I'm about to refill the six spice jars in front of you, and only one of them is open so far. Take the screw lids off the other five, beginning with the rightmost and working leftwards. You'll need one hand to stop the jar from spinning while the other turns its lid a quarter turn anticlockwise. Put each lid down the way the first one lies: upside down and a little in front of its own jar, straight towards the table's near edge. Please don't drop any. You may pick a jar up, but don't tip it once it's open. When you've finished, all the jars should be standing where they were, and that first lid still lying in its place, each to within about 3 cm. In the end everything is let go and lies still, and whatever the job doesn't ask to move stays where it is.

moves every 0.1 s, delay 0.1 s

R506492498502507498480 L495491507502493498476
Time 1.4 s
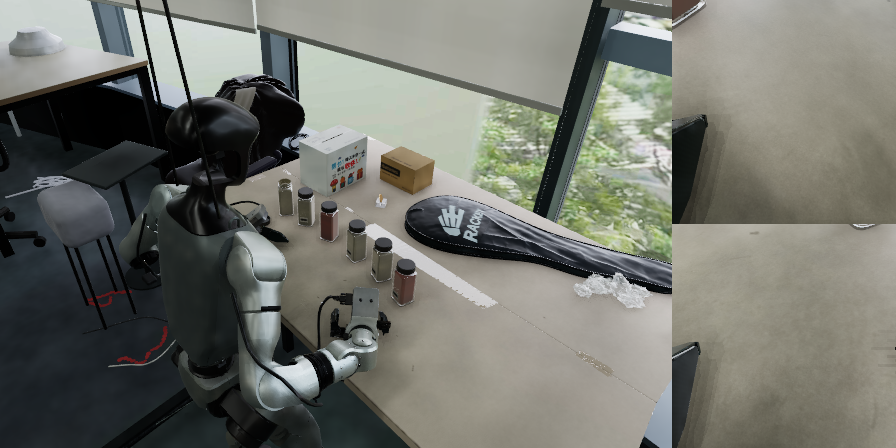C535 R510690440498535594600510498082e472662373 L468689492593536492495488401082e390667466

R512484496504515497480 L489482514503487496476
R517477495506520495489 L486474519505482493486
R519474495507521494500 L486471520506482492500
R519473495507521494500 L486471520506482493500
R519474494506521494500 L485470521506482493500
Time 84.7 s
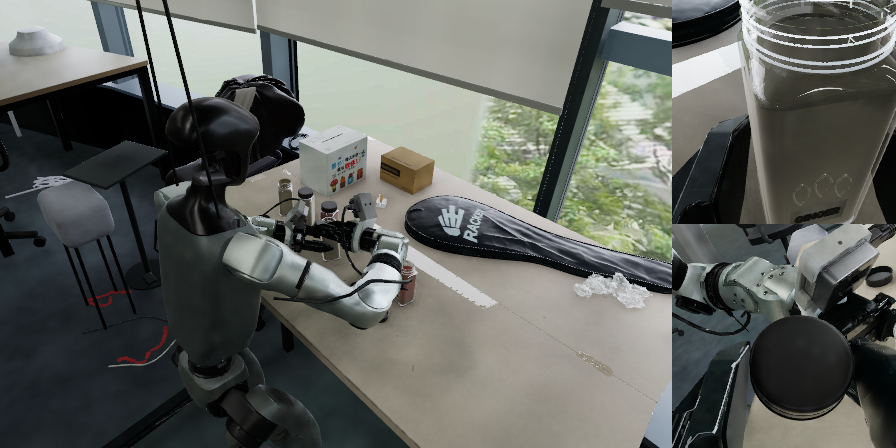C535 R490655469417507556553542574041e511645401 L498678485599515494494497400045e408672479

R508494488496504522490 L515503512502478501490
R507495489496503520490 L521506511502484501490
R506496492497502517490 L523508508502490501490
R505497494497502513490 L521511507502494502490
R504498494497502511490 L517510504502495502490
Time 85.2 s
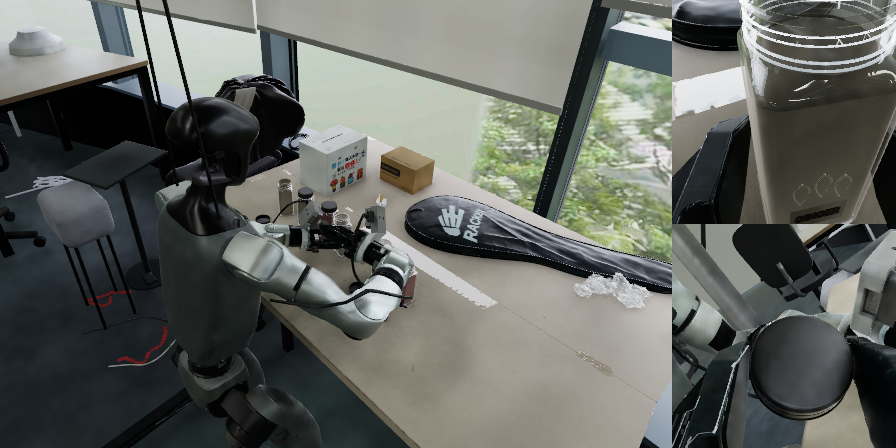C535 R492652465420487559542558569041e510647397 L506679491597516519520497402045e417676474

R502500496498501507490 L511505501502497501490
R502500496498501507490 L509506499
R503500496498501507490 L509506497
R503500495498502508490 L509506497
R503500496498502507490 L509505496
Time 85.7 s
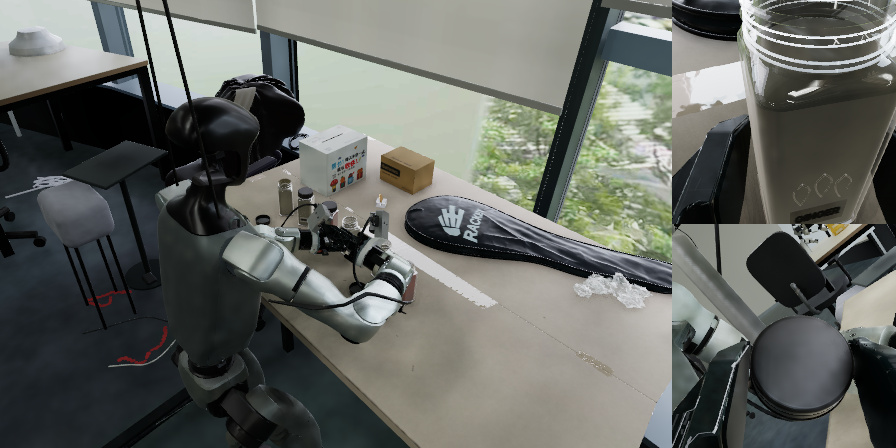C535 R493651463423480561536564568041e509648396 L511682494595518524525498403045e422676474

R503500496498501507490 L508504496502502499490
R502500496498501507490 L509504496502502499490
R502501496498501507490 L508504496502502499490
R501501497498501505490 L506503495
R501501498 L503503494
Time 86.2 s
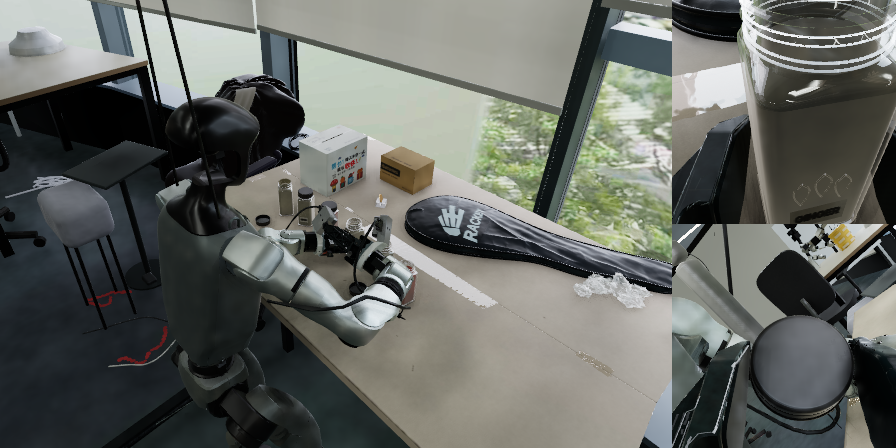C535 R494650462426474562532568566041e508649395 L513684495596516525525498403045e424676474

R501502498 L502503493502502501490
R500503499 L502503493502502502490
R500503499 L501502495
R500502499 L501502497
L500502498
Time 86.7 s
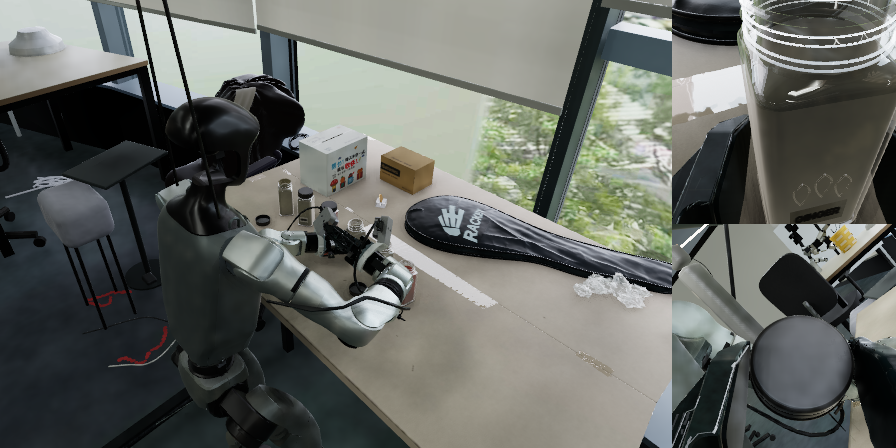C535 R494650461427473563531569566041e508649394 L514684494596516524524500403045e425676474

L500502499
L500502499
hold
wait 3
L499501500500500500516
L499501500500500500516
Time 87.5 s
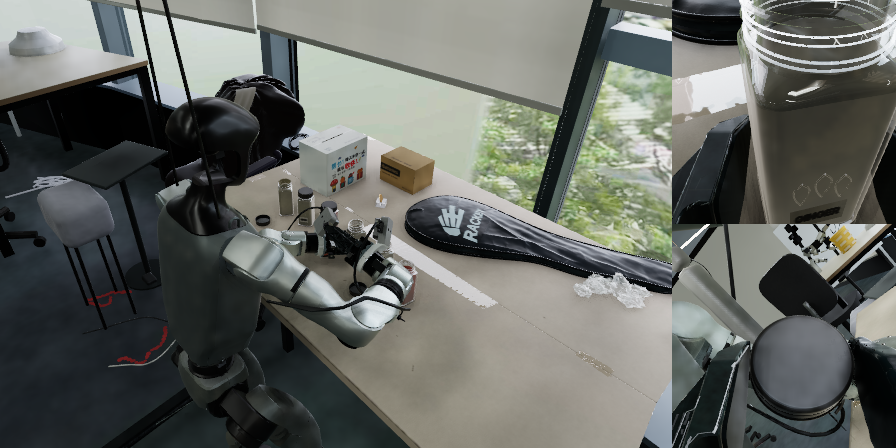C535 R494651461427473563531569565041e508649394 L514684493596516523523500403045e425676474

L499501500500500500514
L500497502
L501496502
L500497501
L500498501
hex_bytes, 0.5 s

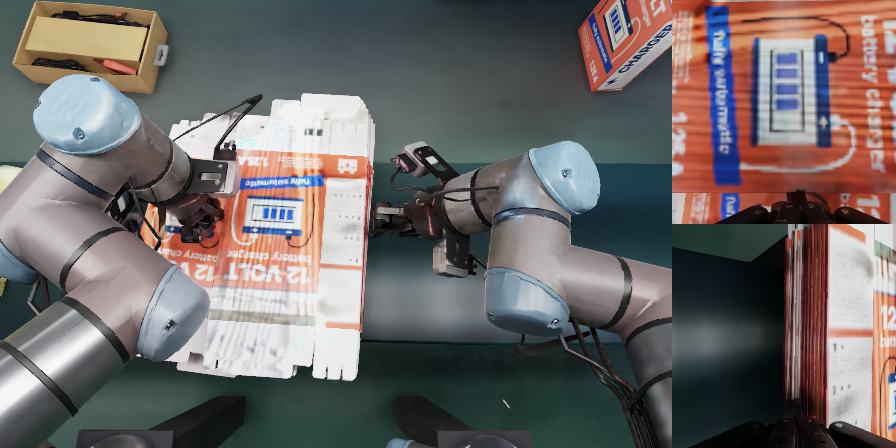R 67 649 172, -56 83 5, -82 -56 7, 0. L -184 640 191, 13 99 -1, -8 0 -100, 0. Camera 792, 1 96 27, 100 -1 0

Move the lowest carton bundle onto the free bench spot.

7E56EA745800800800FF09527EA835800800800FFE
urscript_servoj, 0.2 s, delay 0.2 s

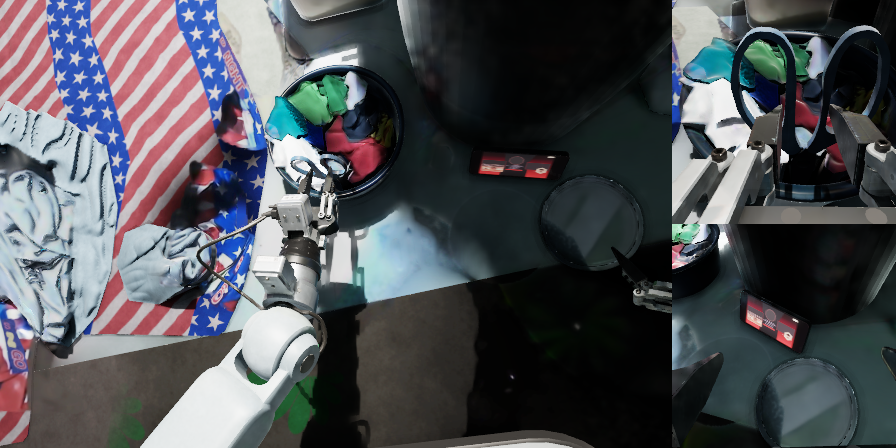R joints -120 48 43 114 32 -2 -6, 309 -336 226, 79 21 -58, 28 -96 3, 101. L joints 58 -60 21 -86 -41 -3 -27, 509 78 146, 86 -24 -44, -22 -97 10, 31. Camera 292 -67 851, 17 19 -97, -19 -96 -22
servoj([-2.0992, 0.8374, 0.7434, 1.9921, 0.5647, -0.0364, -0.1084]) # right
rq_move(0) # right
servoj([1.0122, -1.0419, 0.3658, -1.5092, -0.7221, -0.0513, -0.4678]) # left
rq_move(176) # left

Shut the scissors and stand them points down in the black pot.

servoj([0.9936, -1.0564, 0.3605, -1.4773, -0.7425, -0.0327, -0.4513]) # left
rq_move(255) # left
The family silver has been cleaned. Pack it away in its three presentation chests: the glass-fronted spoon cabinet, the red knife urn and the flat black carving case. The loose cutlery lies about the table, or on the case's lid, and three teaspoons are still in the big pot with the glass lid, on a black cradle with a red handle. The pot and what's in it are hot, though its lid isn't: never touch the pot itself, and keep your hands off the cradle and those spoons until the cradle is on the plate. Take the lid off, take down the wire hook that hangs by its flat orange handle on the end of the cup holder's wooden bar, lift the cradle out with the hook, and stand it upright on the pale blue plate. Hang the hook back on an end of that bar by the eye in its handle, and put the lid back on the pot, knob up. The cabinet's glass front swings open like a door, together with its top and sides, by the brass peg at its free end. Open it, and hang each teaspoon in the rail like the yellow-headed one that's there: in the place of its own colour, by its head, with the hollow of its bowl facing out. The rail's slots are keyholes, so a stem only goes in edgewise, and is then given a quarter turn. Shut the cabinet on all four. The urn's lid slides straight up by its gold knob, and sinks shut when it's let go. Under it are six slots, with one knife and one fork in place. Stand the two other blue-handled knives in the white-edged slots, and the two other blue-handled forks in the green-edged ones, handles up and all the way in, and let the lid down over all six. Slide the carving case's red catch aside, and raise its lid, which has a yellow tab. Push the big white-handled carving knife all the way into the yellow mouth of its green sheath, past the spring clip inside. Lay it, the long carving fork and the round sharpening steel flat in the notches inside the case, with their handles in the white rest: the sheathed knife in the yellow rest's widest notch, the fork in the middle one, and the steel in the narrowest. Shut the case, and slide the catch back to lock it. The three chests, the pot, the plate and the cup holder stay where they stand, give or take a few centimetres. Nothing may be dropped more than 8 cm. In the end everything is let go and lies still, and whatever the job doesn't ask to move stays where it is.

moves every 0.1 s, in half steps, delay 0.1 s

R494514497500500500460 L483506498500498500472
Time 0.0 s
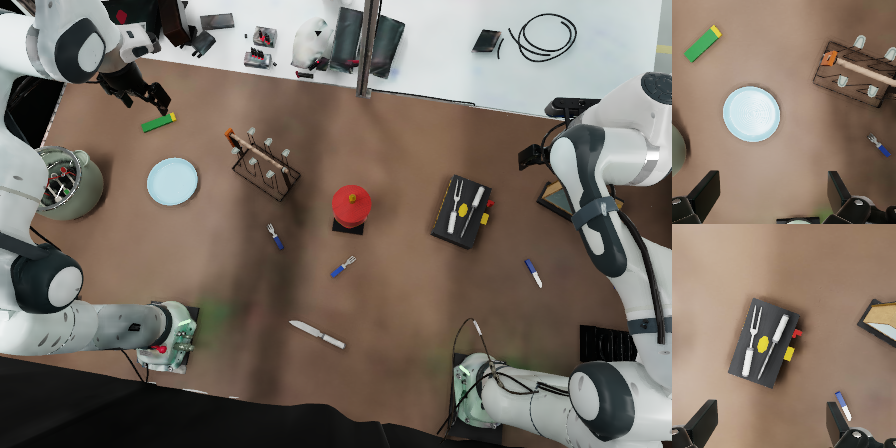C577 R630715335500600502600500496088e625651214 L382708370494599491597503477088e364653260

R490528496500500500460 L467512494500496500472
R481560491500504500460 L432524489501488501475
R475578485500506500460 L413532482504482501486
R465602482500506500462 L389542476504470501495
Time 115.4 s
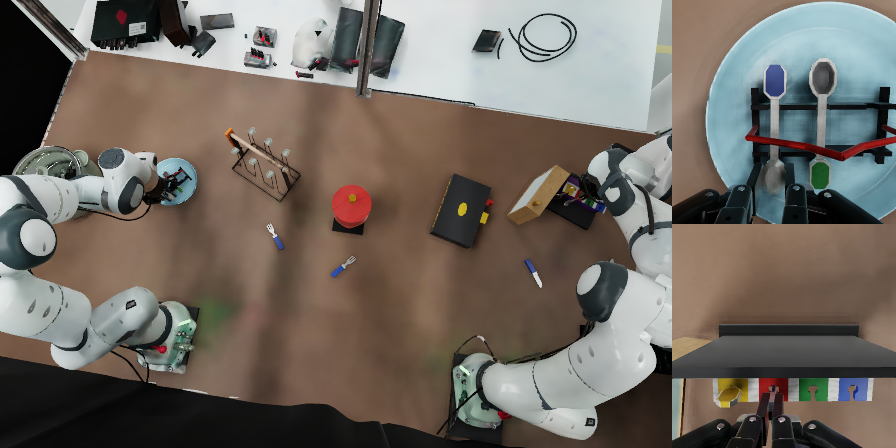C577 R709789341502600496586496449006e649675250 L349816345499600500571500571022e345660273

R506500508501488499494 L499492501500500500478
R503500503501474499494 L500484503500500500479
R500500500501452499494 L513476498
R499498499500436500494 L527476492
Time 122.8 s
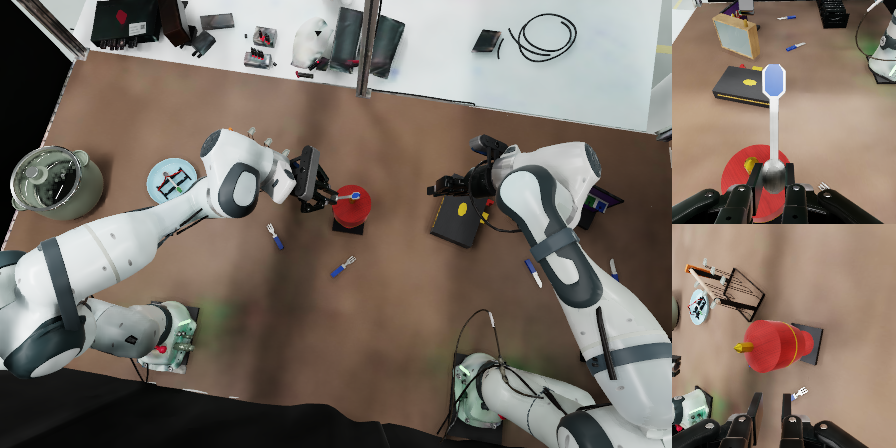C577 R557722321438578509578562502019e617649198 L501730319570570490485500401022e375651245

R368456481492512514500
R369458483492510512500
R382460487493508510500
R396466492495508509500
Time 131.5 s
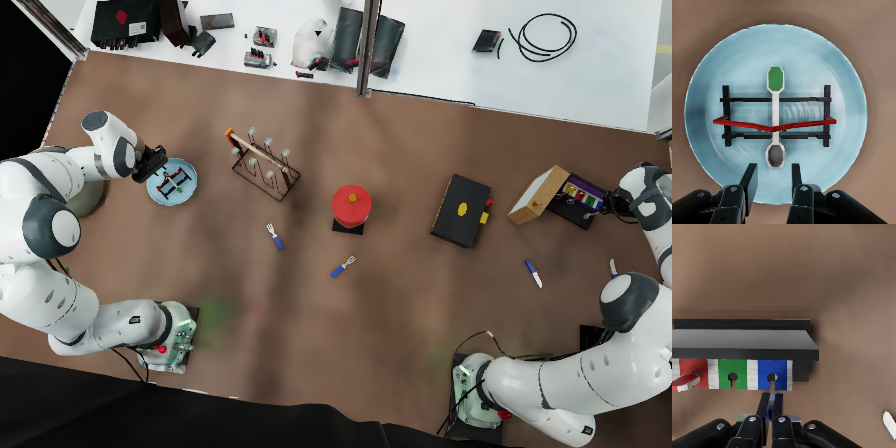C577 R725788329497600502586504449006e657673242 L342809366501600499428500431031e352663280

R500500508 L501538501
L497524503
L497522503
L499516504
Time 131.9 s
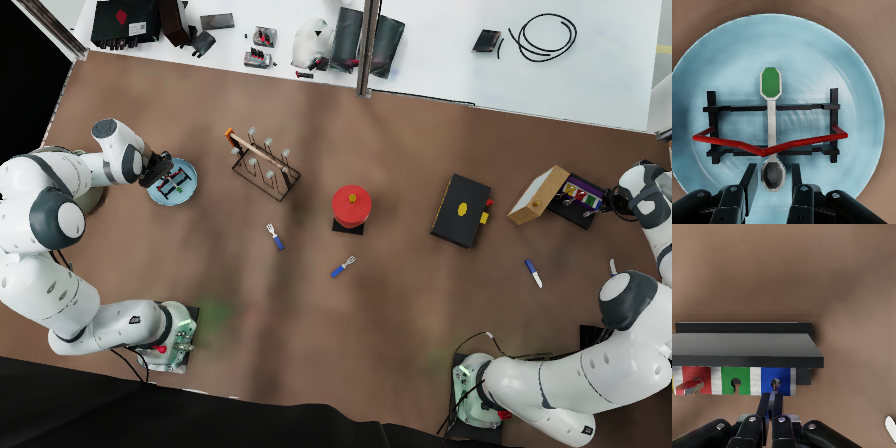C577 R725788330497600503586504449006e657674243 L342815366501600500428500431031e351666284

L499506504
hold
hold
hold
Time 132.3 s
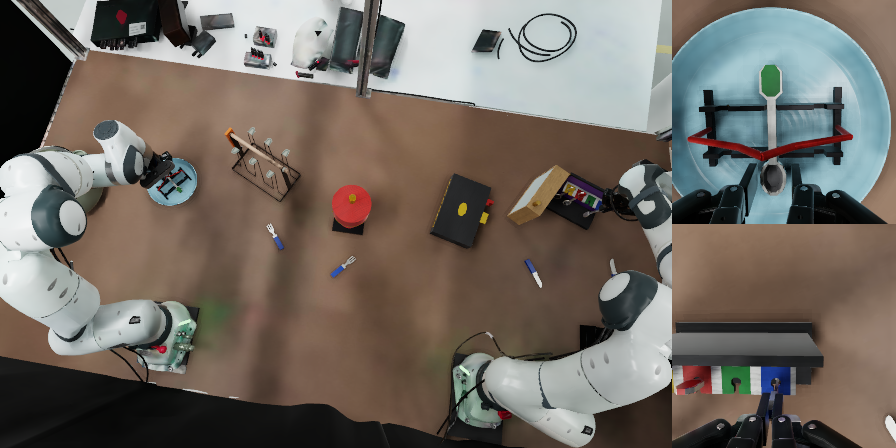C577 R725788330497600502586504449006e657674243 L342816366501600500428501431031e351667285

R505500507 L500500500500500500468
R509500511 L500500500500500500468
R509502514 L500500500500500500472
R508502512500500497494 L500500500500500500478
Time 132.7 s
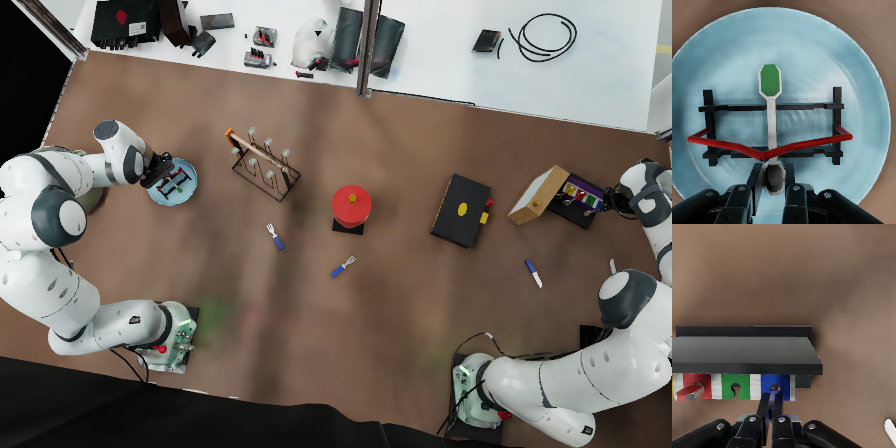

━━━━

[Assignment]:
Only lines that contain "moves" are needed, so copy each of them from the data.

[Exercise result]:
moves every 0.1 s, delay 0.1 s
moves every 0.1 s, in half steps, delay 0.1 s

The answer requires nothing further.